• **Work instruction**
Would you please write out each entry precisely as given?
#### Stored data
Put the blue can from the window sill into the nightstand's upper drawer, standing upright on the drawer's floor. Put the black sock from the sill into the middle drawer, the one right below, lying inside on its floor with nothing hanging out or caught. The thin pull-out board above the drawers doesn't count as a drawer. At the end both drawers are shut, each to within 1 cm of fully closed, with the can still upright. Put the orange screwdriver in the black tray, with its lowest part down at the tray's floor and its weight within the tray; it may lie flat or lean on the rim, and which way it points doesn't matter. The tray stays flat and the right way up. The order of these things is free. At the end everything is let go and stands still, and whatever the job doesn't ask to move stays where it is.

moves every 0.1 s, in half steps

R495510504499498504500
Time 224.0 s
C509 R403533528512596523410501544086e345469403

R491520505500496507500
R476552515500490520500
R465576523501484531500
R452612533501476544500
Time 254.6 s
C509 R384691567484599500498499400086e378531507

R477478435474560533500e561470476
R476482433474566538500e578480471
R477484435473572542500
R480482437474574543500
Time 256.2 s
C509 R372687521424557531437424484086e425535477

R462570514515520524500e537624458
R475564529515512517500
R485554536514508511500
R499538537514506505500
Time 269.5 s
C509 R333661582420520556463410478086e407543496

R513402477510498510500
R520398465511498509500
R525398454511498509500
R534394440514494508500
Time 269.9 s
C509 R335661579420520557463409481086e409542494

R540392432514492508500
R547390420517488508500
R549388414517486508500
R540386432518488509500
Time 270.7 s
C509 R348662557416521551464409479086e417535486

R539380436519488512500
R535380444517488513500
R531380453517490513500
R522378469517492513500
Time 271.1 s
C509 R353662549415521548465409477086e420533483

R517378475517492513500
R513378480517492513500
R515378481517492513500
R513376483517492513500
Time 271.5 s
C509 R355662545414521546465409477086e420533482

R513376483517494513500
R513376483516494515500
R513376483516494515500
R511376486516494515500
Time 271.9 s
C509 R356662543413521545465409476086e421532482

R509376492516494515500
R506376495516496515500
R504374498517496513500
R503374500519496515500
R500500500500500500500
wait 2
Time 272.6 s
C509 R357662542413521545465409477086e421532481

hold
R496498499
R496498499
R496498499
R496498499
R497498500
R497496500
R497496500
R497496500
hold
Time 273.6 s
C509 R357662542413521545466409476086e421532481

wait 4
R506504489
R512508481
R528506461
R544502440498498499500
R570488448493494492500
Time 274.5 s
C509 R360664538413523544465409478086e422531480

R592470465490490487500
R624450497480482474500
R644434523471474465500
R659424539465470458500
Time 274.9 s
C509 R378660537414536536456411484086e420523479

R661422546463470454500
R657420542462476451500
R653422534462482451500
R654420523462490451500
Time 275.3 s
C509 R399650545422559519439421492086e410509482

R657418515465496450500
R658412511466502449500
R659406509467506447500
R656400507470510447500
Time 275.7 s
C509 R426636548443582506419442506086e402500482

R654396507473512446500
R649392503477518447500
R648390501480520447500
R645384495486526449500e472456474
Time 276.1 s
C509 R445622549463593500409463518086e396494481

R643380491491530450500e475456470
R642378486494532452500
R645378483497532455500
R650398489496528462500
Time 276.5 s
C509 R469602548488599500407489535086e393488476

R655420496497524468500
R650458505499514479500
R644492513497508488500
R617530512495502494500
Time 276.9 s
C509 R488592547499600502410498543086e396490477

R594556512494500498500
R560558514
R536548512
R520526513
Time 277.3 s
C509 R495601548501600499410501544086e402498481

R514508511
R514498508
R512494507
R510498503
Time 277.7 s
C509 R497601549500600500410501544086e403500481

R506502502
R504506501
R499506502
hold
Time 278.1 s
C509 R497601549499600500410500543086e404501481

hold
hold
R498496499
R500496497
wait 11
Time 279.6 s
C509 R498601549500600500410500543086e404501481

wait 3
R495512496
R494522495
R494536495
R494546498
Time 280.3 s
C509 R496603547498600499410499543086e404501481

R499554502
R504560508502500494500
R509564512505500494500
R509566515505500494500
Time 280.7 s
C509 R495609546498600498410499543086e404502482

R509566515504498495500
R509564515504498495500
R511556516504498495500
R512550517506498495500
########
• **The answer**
Put the blue can from the window sill into the nightstand's upper drawer, standing upright on the drawer's floor. Put the black sock from the sill into the middle drawer, the one right below, lying inside on its floor with nothing hanging out or caught. The thin pull-out board above the drawers doesn't count as a drawer. At the end both drawers are shut, each to within 1 cm of fully closed, with the can still upright. Put the orange screwdriver in the black tray, with its lowest part down at the tray's floor and its weight within the tray; it may lie flat or lean on the rim, and which way it points doesn't matter. The tray stays flat and the right way up. The order of these things is free. At the end everything is let go and stands still, and whatever the job doesn't ask to move stays where it is.

moves every 0.1 s, in half steps

R495510504499498504500
Time 224.0 s
C509 R403533528512596523410501544086e345469403

R491520505500496507500
R476552515500490520500
R465576523501484531500
R452612533501476544500
Time 254.6 s
C509 R384691567484599500498499400086e378531507

R477478435474560533500e561470476
R476482433474566538500e578480471
R477484435473572542500
R480482437474574543500
Time 256.2 s
C509 R372687521424557531437424484086e425535477

R462570514515520524500e537624458
R475564529515512517500
R485554536514508511500
R499538537514506505500
Time 269.5 s
C509 R333661582420520556463410478086e407543496

R513402477510498510500
R520398465511498509500
R525398454511498509500
R534394440514494508500
Time 269.9 s
C509 R335661579420520557463409481086e409542494

R540392432514492508500
R547390420517488508500
R549388414517486508500
R540386432518488509500
Time 270.7 s
C509 R348662557416521551464409479086e417535486

R539380436519488512500
R535380444517488513500
R531380453517490513500
R522378469517492513500
Time 271.1 s
C509 R353662549415521548465409477086e420533483

R517378475517492513500
R513378480517492513500
R515378481517492513500
R513376483517492513500
Time 271.5 s
C509 R355662545414521546465409477086e420533482

R513376483517494513500
R513376483516494515500
R513376483516494515500
R511376486516494515500
Time 271.9 s
C509 R356662543413521545465409476086e421532482

R509376492516494515500
R506376495516496515500
R504374498517496513500
R503374500519496515500
R500500500500500500500
wait 2
Time 272.6 s
C509 R357662542413521545465409477086e421532481

hold
R496498499
R496498499
R496498499
R496498499
R497498500
R497496500
R497496500
R497496500
hold
Time 273.6 s
C509 R357662542413521545466409476086e421532481

wait 4
R506504489
R512508481
R528506461
R544502440498498499500
R570488448493494492500
Time 274.5 s
C509 R360664538413523544465409478086e422531480

R592470465490490487500
R624450497480482474500
R644434523471474465500
R659424539465470458500
Time 274.9 s
C509 R378660537414536536456411484086e420523479

R661422546463470454500
R657420542462476451500
R653422534462482451500
R654420523462490451500
Time 275.3 s
C509 R399650545422559519439421492086e410509482

R657418515465496450500
R658412511466502449500
R659406509467506447500
R656400507470510447500
Time 275.7 s
C509 R426636548443582506419442506086e402500482

R654396507473512446500
R649392503477518447500
R648390501480520447500
R645384495486526449500e472456474
Time 276.1 s
C509 R445622549463593500409463518086e396494481

R643380491491530450500e475456470
R642378486494532452500
R645378483497532455500
R650398489496528462500
Time 276.5 s
C509 R469602548488599500407489535086e393488476

R655420496497524468500
R650458505499514479500
R644492513497508488500
R617530512495502494500
Time 276.9 s
C509 R488592547499600502410498543086e396490477

R594556512494500498500
R560558514
R536548512
R520526513
Time 277.3 s
C509 R495601548501600499410501544086e402498481

R514508511
R514498508
R512494507
R510498503
Time 277.7 s
C509 R497601549500600500410501544086e403500481

R506502502
R504506501
R499506502
hold
Time 278.1 s
C509 R497601549499600500410500543086e404501481

hold
hold
R498496499
R500496497
wait 11
Time 279.6 s
C509 R498601549500600500410500543086e404501481

wait 3
R495512496
R494522495
R494536495
R494546498
Time 280.3 s
C509 R496603547498600499410499543086e404501481

R499554502
R504560508502500494500
R509564512505500494500
R509566515505500494500
Time 280.7 s
C509 R495609546498600498410499543086e404502482

R509566515504498495500
R509564515504498495500
R511556516504498495500
R512550517506498495500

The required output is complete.